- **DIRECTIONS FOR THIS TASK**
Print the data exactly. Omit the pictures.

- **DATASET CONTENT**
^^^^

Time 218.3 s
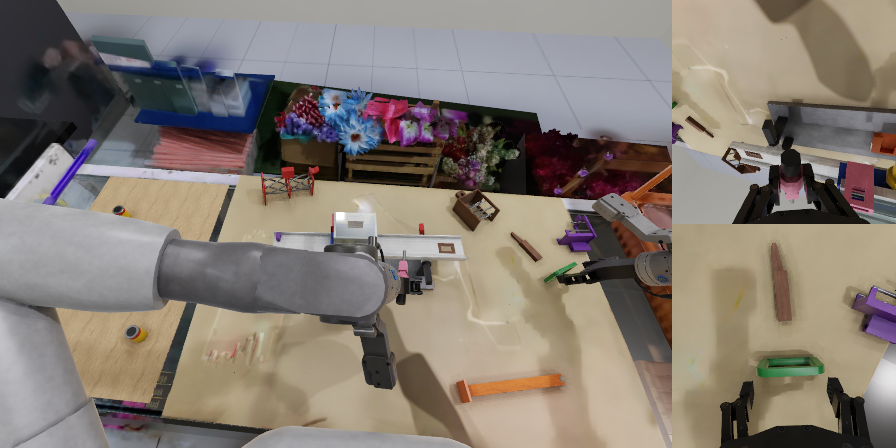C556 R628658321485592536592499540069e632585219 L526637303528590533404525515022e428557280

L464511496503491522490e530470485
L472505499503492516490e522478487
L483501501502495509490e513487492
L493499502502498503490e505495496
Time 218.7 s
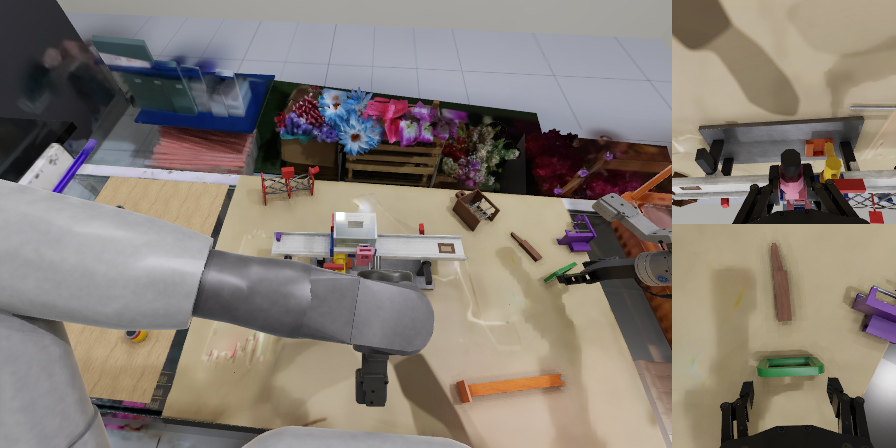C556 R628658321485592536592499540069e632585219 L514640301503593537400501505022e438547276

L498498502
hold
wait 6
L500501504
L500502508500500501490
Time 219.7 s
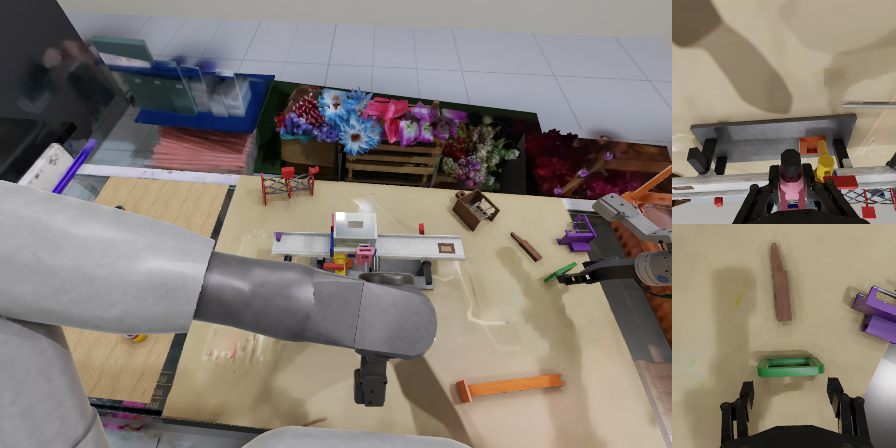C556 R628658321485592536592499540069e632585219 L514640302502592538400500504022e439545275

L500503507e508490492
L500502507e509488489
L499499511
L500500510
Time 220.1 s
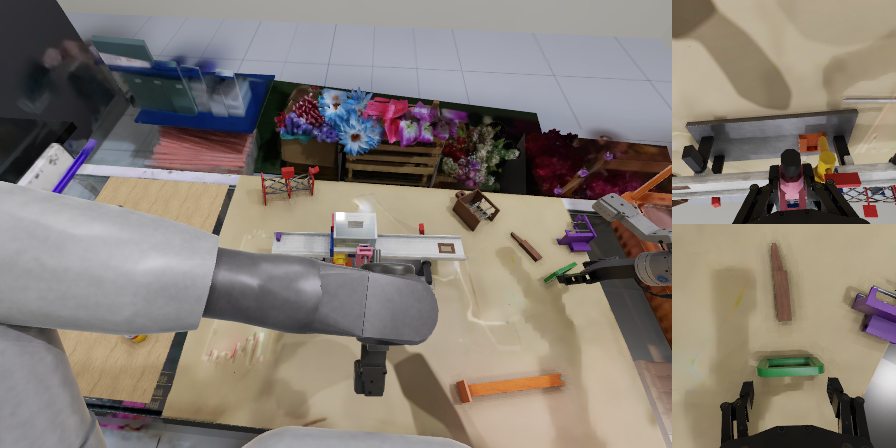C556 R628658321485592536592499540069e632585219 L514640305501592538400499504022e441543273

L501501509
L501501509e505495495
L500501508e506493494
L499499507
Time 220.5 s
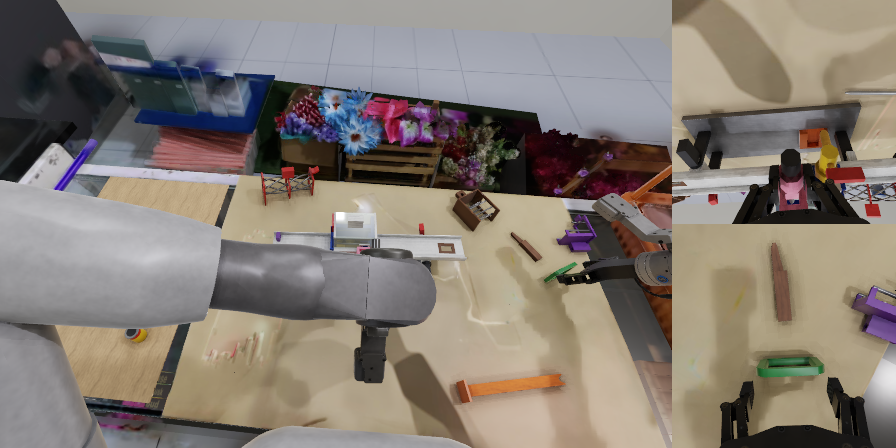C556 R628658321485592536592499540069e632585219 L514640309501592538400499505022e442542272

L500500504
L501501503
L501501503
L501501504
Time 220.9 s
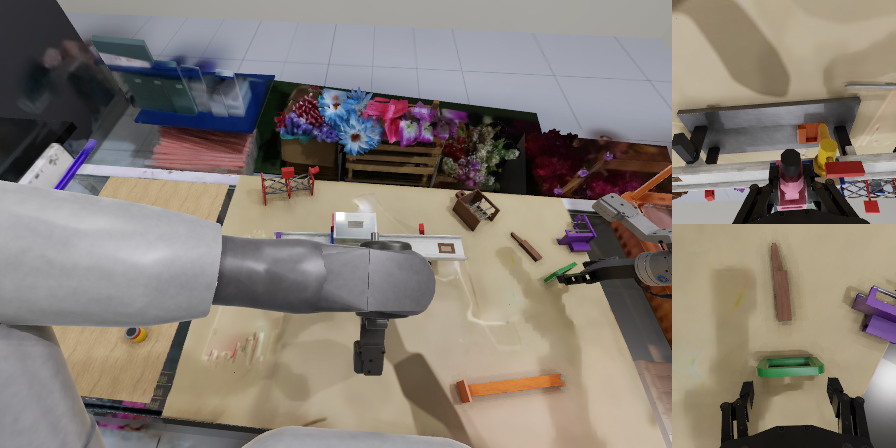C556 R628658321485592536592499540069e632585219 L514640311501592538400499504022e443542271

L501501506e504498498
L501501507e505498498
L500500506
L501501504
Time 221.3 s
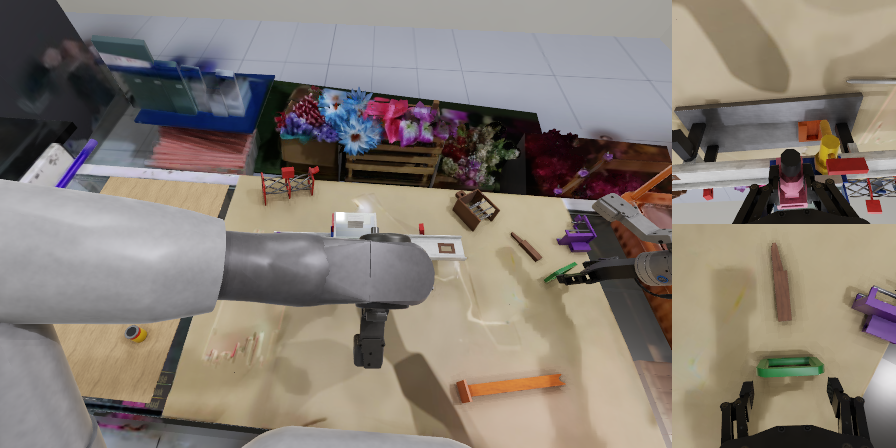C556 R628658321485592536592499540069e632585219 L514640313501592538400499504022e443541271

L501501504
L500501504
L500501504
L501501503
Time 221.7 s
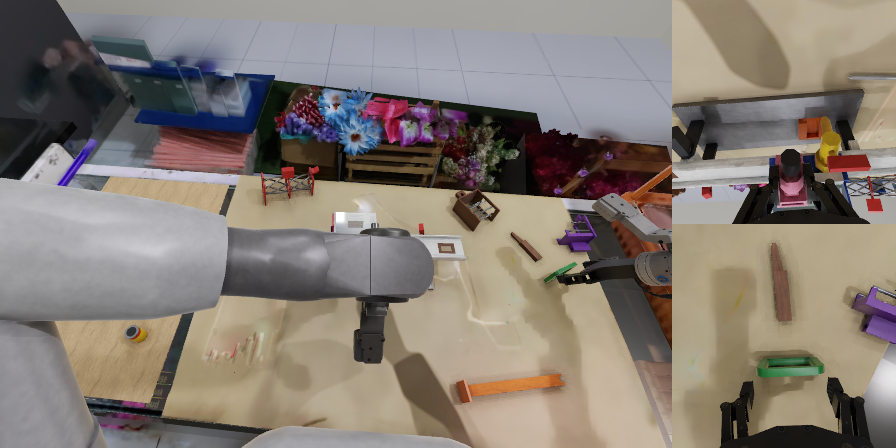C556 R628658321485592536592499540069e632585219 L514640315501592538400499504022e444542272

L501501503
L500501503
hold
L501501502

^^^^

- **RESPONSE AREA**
Time 218.3 s
C556 R628658321485592536592499540069e632585219 L526637303528590533404525515022e428557280

L464511496503491522490e530470485
L472505499503492516490e522478487
L483501501502495509490e513487492
L493499502502498503490e505495496
Time 218.7 s
C556 R628658321485592536592499540069e632585219 L514640301503593537400501505022e438547276

L498498502
hold
wait 6
L500501504
L500502508500500501490
Time 219.7 s
C556 R628658321485592536592499540069e632585219 L514640302502592538400500504022e439545275

L500503507e508490492
L500502507e509488489
L499499511
L500500510
Time 220.1 s
C556 R628658321485592536592499540069e632585219 L514640305501592538400499504022e441543273

L501501509
L501501509e505495495
L500501508e506493494
L499499507
Time 220.5 s
C556 R628658321485592536592499540069e632585219 L514640309501592538400499505022e442542272

L500500504
L501501503
L501501503
L501501504
Time 220.9 s
C556 R628658321485592536592499540069e632585219 L514640311501592538400499504022e443542271

L501501506e504498498
L501501507e505498498
L500500506
L501501504
Time 221.3 s
C556 R628658321485592536592499540069e632585219 L514640313501592538400499504022e443541271

L501501504
L500501504
L500501504
L501501503
Time 221.7 s
C556 R628658321485592536592499540069e632585219 L514640315501592538400499504022e444542272

L501501503
L500501503
hold
L501501502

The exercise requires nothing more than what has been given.